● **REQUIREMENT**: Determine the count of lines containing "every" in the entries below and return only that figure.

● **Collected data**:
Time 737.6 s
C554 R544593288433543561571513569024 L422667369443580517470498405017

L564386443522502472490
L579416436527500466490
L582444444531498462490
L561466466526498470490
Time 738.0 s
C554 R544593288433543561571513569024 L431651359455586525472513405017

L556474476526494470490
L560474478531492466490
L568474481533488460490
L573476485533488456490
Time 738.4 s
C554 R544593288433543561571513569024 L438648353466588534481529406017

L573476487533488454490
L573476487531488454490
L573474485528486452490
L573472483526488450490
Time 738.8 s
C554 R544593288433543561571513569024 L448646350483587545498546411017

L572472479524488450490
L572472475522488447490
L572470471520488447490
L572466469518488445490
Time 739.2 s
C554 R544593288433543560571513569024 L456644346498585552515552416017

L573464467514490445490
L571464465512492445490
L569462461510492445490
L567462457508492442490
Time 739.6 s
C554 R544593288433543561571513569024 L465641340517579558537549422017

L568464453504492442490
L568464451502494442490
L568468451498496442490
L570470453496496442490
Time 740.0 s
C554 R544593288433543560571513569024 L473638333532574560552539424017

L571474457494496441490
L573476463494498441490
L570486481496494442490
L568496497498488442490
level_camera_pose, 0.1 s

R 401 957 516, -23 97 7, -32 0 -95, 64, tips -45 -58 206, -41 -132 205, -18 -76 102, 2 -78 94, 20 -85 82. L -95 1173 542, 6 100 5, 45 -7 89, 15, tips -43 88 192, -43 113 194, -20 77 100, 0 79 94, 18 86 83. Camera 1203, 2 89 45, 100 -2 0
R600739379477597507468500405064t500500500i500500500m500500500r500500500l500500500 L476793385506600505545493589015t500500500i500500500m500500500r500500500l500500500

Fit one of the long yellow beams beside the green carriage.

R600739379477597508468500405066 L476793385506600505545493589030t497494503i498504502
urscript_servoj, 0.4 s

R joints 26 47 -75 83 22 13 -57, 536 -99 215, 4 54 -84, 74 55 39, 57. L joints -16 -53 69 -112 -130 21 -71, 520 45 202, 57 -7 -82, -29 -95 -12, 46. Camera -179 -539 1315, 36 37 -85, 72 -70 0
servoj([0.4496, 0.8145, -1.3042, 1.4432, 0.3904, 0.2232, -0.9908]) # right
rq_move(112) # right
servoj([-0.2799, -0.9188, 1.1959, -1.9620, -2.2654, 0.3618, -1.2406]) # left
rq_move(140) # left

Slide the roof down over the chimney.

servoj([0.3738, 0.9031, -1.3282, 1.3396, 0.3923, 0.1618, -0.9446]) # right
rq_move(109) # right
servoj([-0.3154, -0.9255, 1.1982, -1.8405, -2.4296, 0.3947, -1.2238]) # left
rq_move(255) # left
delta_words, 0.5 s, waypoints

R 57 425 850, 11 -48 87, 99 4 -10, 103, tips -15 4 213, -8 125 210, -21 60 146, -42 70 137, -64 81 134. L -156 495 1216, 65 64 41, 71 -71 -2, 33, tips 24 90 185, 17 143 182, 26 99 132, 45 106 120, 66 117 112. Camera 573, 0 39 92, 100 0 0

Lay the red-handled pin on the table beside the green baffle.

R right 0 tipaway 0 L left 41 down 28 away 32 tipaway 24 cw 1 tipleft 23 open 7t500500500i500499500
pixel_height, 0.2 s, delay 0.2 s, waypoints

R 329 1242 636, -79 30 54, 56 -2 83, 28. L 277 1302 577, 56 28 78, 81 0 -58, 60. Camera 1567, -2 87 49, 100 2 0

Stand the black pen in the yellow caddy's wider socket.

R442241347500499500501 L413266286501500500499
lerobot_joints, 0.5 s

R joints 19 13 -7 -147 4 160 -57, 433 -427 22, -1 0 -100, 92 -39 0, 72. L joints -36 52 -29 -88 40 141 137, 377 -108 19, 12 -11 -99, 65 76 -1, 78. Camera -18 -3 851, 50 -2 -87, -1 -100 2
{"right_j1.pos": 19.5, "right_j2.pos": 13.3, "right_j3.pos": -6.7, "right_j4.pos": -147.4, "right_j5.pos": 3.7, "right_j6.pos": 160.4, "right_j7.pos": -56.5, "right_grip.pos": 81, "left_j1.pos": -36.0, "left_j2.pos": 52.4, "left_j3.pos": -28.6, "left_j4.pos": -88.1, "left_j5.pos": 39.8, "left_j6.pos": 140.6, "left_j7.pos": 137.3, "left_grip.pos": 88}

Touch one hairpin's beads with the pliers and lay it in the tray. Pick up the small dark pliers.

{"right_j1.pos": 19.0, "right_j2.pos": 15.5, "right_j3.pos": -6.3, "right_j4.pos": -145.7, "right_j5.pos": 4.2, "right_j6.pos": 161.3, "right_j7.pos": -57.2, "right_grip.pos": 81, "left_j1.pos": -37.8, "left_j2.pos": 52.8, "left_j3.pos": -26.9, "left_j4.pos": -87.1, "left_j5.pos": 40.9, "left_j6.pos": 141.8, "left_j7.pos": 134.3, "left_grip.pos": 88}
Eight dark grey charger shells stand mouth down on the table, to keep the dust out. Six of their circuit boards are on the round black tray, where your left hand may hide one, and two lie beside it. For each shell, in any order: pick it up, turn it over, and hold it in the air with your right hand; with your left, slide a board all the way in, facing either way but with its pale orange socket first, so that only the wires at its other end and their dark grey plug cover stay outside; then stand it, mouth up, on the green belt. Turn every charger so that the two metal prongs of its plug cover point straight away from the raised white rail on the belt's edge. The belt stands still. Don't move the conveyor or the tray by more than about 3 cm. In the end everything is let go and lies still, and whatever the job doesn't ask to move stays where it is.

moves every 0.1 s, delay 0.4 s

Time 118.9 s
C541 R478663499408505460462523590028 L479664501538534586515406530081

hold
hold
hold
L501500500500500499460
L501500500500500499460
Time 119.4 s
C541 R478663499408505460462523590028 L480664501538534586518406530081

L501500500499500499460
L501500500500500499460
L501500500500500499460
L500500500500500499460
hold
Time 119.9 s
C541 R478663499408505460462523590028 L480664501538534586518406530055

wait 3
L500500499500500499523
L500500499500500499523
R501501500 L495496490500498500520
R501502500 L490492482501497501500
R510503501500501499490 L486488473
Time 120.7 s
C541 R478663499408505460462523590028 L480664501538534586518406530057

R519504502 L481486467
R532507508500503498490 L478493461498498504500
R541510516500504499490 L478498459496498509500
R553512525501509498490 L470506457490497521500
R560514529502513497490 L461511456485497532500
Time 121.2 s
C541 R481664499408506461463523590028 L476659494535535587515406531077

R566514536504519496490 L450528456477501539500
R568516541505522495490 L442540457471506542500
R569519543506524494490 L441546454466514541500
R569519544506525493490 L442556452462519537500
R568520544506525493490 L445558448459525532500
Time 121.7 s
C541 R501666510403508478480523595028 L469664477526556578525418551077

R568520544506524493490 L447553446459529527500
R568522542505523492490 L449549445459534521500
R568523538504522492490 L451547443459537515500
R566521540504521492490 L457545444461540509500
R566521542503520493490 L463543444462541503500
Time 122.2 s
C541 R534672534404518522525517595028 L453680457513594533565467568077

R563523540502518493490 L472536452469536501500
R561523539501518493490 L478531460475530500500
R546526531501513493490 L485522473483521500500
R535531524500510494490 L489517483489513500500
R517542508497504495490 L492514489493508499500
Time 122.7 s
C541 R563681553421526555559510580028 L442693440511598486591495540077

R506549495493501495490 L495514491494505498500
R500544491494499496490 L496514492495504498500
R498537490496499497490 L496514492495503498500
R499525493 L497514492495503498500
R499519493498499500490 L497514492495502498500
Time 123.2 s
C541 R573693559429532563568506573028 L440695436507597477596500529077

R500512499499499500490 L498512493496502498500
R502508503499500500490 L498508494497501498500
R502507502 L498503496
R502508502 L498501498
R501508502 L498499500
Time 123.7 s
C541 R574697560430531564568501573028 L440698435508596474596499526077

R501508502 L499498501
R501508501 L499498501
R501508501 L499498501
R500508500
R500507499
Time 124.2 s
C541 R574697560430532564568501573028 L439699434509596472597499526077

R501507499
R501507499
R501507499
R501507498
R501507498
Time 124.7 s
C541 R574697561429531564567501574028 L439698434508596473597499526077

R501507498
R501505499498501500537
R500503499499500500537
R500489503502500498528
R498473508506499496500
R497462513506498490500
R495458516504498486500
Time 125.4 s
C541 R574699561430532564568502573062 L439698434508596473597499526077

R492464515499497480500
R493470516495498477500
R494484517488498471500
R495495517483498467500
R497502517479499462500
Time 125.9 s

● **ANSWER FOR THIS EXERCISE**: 2